Public use airport in Kalkasa, Michigan

Kalkaska City Airport (FAA LID: Y89) is a publicly owned, public-use airport located 1 mi southwest of Kalkaska in Kalkaska County, Michigan. The airport sits on 160 acre at an elevation of 1,030 ft.

The airport is the starting point for the Iceman Cometh Challenge bike race, the largest single-day point-to-point bike race in the country. Racers start at Kalkaska Airport, and it takes competitors to Timber Ridge in nearby Traverse City. It is also home to Kalkaska's National Trout Festival as well as a WinterFest.

The airport often sees coast guard training missions from the base at the U.S. Coast Guard Air Station Traverse City. Training missions are often open to the public so that community residents can observe the operations and interact with crewmembers and aircraft.

== Facilities and aircraft ==
The airport has one runway, designated as runway 10/28. It measures 3500 × 75 ft and is paved with asphalt. For the 12-month period ending December 31, 2019, the airport had 2,652 airport operations per year, an average of 51 per week. It was entirely general aviation. For the same time period, there are five aircraft based at the airport, all single-engine airplanes.

The airport does not have a fixed-base operator, and no fuel is available.

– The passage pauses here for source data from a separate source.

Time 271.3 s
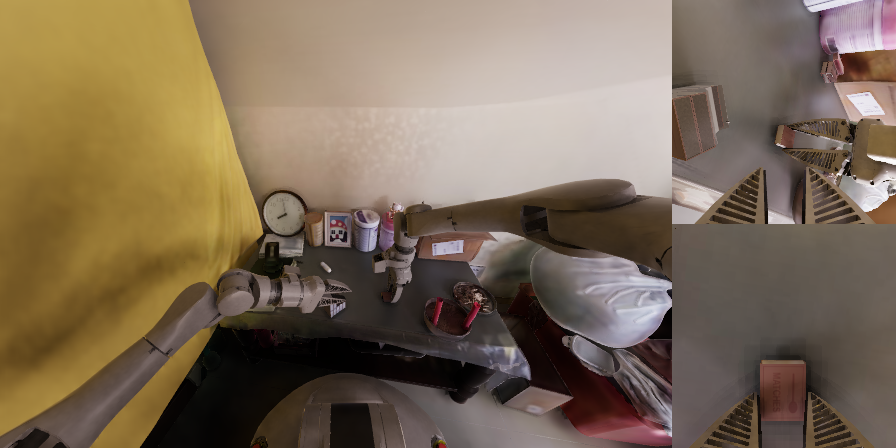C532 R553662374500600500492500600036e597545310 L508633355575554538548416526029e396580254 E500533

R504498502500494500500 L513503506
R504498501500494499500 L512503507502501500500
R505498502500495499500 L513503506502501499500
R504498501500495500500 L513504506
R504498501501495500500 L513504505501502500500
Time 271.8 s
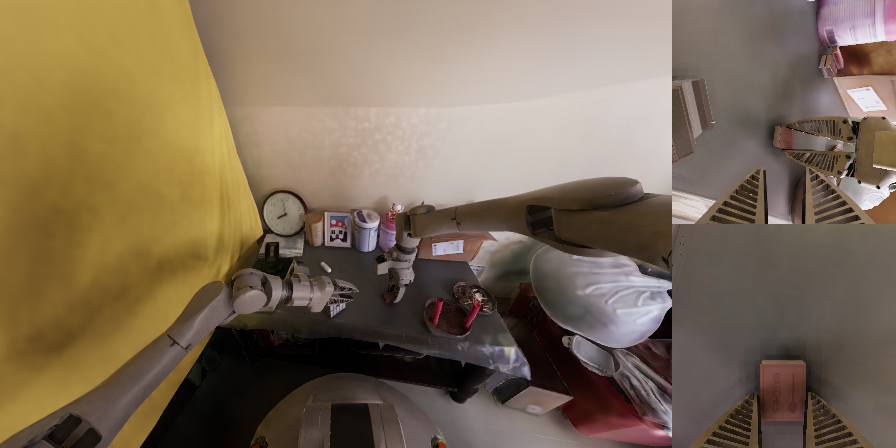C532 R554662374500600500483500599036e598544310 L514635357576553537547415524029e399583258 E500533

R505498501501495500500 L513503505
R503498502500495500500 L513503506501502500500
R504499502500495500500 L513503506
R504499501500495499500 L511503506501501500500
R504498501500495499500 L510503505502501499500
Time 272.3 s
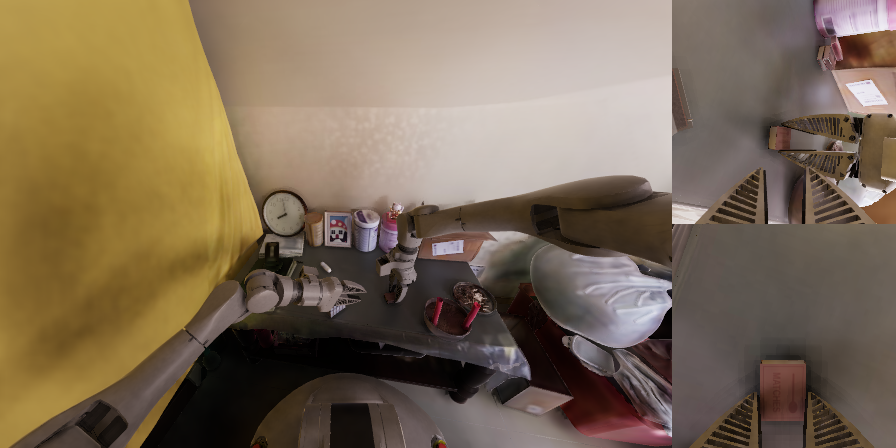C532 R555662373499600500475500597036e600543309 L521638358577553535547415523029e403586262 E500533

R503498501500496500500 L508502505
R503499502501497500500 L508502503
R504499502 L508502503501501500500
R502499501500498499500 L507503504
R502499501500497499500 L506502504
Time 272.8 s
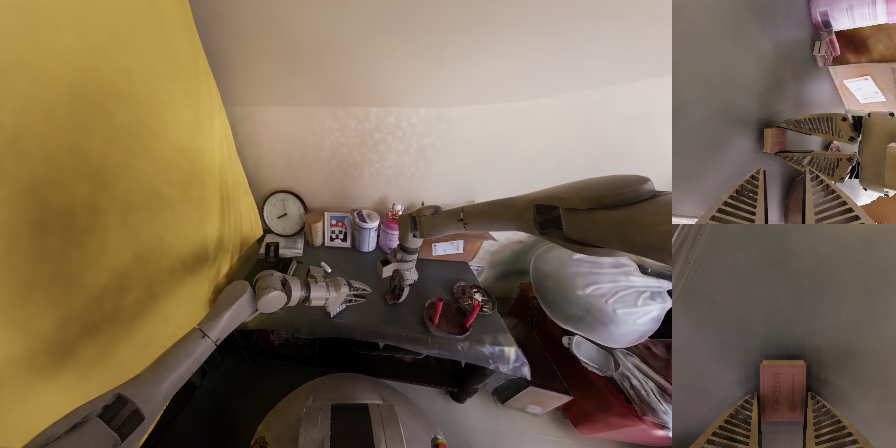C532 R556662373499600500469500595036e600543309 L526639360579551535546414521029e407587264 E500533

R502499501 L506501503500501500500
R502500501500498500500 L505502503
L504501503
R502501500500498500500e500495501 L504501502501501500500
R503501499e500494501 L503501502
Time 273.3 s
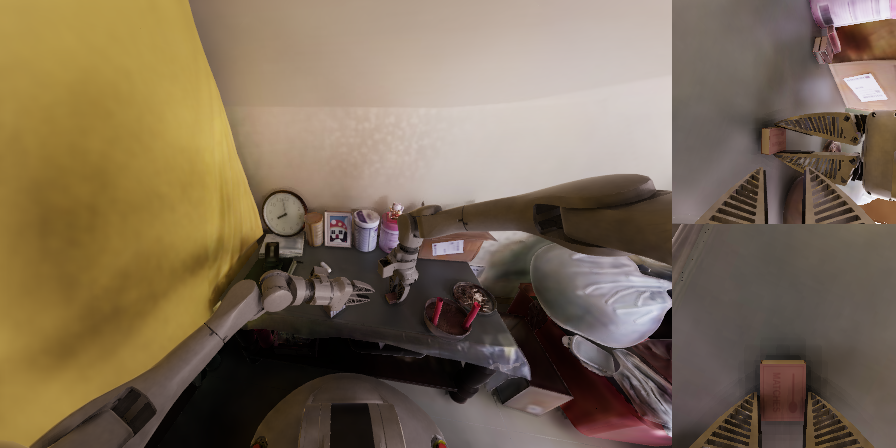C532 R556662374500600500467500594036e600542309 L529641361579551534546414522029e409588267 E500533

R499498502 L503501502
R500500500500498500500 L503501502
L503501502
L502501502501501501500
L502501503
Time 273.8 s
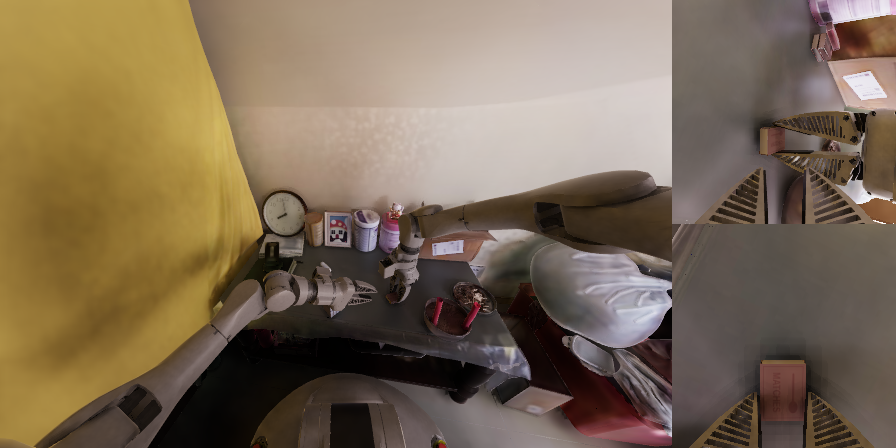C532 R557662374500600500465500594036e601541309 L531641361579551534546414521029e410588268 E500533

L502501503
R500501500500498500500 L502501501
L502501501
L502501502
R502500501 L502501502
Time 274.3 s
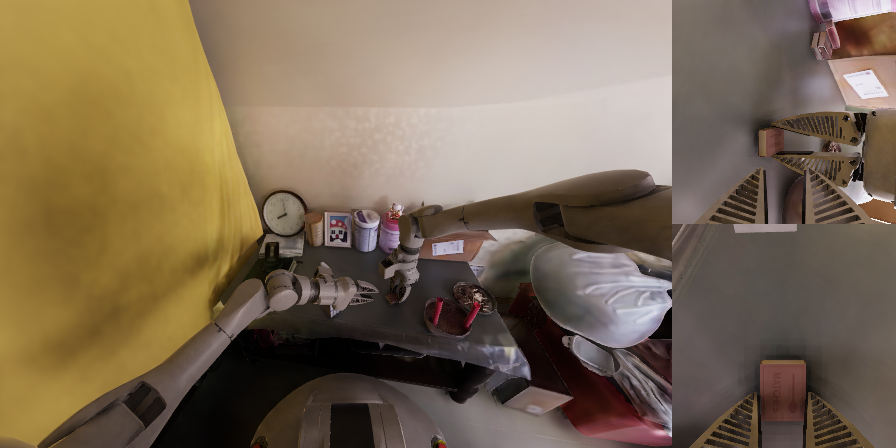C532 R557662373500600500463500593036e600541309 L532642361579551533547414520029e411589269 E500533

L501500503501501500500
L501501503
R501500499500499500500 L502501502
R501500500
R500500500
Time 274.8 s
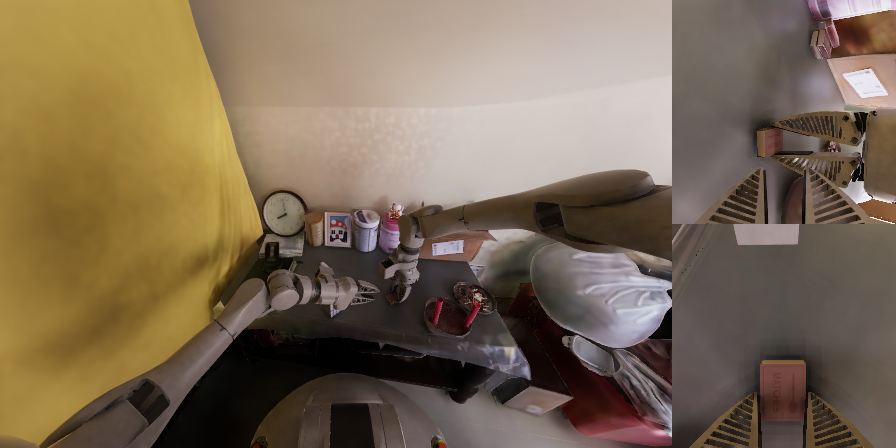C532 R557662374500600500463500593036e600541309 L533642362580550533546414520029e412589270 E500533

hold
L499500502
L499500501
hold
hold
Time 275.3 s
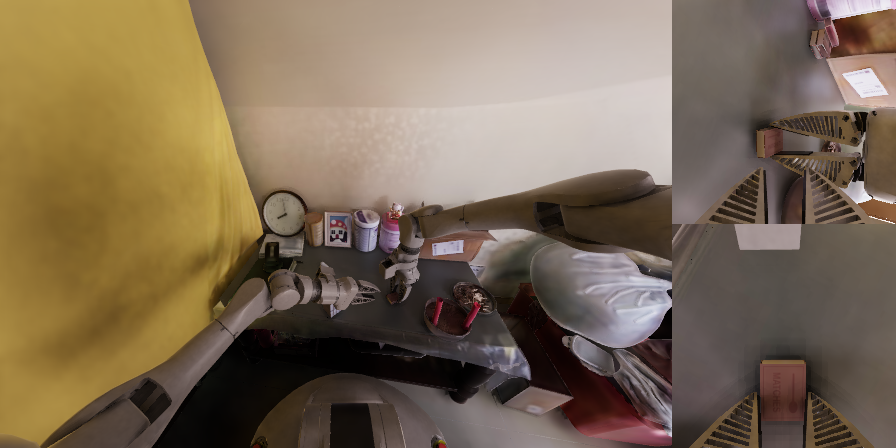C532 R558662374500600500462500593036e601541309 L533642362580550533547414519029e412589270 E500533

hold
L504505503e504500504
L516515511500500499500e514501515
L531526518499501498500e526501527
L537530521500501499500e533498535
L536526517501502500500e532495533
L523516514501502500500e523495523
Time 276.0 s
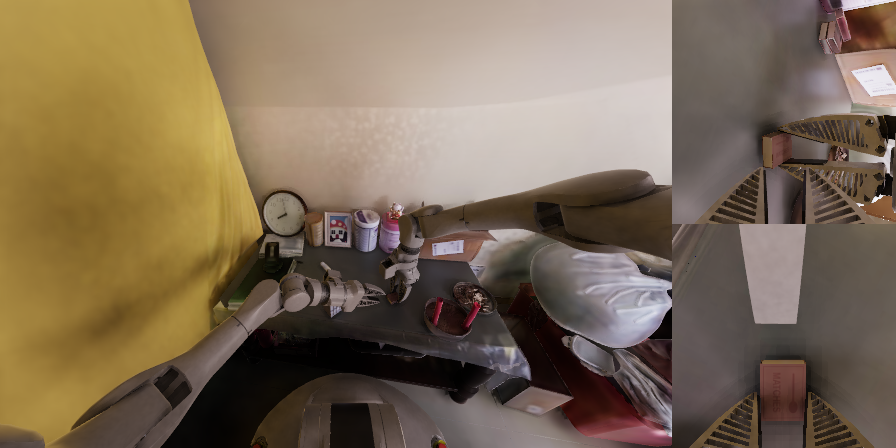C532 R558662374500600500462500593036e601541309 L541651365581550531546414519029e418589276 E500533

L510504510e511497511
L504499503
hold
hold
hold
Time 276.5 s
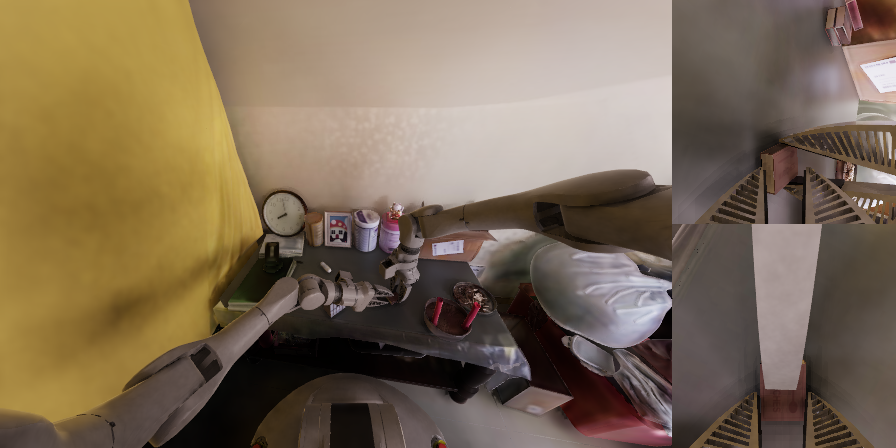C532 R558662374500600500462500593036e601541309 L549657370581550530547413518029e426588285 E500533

== Accidents and incidents ==

- On December 6, 2008, a Cessna 206 crashed near the airport while trying to land in a snow storm. The instrument-rated pilot originally attempted to land at Cherry Capital Airport in Traverse City but could not see the runway while on the instrument approach. The aircraft disappeared from radar and reappeared near Kalkaska, where the aircraft soon after crashed.
- On April 27, 2018, an experimental amateur-built Kitfox V crashed south of the airport. Witnesses reported the aircraft entered a spin before impact.